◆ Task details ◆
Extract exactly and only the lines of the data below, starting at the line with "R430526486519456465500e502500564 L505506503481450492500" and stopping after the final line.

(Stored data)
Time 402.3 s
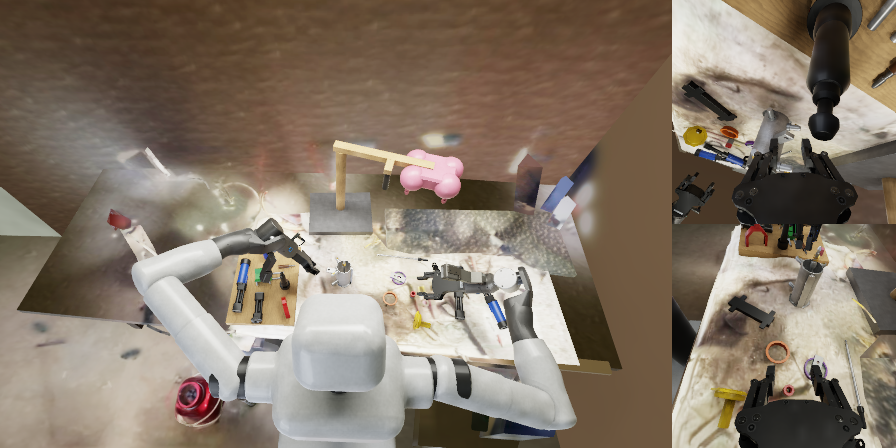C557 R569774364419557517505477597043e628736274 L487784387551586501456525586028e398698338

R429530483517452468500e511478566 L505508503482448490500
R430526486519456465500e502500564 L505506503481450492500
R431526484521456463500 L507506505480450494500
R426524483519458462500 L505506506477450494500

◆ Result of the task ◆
R430526486519456465500e502500564 L505506503481450492500
R431526484521456463500 L507506505480450494500
R426524483519458462500 L505506506477450494500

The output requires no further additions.